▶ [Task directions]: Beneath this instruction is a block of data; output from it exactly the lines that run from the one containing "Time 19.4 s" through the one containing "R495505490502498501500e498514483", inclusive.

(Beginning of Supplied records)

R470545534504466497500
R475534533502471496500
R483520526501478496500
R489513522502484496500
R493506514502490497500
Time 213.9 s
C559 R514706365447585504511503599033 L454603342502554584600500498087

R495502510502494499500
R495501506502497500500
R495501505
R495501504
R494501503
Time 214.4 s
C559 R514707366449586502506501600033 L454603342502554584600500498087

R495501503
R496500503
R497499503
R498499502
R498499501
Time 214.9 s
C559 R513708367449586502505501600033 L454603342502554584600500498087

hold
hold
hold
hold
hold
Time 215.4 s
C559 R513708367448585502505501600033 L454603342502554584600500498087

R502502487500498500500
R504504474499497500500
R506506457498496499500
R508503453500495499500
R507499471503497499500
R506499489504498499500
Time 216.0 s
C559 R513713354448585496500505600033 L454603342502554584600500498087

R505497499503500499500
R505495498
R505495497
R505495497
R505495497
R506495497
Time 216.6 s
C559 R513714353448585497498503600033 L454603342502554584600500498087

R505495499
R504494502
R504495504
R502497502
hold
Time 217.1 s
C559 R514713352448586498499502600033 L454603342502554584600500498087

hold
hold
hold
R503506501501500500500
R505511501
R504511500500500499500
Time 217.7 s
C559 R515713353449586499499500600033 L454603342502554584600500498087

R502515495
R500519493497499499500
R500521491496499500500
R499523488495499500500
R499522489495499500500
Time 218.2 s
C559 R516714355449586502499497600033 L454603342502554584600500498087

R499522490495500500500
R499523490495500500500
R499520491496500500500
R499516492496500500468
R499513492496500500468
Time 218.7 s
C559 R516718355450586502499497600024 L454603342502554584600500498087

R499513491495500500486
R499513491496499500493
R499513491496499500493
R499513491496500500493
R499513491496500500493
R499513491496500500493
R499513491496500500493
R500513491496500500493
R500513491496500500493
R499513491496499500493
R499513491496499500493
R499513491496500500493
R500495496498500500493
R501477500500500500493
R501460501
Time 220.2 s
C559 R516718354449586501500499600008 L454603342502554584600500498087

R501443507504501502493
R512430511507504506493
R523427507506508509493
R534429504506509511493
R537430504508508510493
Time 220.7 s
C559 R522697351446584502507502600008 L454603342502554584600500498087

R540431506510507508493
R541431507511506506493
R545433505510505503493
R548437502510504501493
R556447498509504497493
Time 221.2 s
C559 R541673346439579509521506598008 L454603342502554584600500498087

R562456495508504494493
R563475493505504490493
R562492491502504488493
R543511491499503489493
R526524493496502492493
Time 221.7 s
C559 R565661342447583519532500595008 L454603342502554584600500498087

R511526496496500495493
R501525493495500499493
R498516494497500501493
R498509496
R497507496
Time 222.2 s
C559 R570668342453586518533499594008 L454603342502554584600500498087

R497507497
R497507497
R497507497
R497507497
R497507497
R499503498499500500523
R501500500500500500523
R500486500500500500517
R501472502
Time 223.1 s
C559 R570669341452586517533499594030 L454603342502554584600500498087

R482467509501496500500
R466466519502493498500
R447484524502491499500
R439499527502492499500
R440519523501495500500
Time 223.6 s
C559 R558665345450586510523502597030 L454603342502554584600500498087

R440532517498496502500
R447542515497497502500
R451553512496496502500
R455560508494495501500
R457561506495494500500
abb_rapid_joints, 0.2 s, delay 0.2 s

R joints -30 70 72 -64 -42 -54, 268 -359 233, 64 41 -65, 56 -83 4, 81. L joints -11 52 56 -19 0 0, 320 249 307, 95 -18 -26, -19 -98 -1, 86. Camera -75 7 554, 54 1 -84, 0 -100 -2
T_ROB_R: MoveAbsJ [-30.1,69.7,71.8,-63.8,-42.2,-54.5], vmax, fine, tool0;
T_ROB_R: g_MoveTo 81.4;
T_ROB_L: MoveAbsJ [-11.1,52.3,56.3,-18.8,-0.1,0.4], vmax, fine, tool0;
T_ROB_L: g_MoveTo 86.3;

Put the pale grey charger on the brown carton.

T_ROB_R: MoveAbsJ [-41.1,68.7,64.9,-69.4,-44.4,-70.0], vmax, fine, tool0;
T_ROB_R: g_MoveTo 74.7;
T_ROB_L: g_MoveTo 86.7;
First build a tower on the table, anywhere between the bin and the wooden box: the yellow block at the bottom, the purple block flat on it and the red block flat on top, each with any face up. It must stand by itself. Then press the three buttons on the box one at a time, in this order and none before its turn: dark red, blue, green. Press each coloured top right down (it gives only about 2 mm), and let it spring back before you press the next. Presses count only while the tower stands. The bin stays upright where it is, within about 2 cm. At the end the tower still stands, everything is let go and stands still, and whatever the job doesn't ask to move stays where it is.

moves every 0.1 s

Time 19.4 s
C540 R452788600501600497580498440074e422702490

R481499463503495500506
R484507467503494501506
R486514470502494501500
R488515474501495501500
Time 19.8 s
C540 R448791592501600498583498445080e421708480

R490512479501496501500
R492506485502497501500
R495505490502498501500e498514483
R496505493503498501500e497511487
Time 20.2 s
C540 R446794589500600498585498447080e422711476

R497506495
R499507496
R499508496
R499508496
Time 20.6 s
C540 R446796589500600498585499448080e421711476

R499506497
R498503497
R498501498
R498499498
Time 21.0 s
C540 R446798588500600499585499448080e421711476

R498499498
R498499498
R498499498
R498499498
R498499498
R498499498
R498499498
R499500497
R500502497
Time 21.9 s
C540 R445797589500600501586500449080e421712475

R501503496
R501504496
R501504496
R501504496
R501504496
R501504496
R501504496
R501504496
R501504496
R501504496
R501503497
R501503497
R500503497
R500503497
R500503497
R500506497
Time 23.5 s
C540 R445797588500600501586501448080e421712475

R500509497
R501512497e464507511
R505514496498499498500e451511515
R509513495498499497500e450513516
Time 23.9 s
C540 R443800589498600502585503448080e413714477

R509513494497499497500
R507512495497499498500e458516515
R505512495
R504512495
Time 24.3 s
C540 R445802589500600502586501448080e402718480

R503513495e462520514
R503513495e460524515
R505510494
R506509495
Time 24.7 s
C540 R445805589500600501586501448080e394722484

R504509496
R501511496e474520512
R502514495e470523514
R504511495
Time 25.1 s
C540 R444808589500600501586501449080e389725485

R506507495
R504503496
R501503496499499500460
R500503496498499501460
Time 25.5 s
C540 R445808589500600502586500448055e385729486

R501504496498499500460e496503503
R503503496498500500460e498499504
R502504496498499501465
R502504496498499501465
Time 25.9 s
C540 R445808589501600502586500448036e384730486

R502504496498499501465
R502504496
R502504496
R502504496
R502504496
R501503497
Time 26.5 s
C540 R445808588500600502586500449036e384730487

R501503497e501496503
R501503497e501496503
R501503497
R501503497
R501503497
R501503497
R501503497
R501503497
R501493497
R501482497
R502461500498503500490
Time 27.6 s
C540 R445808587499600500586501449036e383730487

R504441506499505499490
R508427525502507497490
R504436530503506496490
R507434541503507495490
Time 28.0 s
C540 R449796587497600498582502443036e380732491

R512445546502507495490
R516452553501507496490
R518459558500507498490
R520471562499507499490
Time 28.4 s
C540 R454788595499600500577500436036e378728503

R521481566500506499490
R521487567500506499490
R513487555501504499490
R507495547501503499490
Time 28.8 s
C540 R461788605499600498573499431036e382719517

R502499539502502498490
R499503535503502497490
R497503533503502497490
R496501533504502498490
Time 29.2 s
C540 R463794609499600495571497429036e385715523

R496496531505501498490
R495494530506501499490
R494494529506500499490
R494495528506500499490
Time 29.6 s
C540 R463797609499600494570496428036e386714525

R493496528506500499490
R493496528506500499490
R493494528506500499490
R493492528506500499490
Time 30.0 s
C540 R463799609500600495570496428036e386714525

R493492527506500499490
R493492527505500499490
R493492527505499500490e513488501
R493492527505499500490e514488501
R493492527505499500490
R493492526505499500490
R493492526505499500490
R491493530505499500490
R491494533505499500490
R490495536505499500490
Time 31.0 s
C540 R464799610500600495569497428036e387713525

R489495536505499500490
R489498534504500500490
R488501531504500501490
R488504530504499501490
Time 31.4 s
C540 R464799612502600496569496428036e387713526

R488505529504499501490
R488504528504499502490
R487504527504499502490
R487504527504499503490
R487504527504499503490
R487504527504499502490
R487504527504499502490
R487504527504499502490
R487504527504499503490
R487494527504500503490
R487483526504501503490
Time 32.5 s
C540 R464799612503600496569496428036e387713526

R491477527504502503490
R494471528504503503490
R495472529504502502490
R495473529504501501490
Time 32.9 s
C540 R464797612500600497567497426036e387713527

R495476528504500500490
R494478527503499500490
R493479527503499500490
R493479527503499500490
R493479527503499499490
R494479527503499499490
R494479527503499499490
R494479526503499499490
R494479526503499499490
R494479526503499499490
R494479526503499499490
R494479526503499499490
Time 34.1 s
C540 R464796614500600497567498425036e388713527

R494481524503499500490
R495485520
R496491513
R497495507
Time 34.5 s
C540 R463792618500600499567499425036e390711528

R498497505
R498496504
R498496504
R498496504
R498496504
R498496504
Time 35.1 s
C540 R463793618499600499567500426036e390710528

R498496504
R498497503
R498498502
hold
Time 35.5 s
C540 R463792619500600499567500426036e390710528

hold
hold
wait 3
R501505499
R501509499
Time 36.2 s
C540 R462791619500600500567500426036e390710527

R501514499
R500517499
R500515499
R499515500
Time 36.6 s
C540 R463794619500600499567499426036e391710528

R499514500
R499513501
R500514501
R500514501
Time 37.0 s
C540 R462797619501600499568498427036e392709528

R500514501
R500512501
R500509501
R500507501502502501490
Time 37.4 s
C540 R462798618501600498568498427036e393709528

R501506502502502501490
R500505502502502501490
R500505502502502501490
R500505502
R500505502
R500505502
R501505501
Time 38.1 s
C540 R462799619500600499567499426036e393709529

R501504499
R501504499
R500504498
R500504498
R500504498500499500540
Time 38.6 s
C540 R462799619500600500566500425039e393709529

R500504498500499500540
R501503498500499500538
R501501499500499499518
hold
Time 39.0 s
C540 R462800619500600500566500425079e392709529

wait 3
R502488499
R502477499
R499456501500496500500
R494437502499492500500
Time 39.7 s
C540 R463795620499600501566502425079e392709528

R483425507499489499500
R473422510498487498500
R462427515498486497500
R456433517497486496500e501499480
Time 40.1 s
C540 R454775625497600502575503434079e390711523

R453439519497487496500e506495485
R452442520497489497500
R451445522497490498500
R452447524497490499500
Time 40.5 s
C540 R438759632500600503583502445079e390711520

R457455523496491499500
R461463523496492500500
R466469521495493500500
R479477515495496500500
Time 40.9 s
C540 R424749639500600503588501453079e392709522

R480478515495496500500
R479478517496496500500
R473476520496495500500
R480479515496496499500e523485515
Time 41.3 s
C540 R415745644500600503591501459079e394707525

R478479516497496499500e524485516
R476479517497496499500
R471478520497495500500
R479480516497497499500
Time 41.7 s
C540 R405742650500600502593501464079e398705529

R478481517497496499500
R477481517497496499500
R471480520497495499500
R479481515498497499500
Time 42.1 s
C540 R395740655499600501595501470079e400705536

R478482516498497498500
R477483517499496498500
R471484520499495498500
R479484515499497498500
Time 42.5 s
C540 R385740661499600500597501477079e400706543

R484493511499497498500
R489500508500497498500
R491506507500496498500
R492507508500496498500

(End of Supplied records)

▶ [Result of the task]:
Time 19.4 s
C540 R452788600501600497580498440074e422702490

R481499463503495500506
R484507467503494501506
R486514470502494501500
R488515474501495501500
Time 19.8 s
C540 R448791592501600498583498445080e421708480

R490512479501496501500
R492506485502497501500
R495505490502498501500e498514483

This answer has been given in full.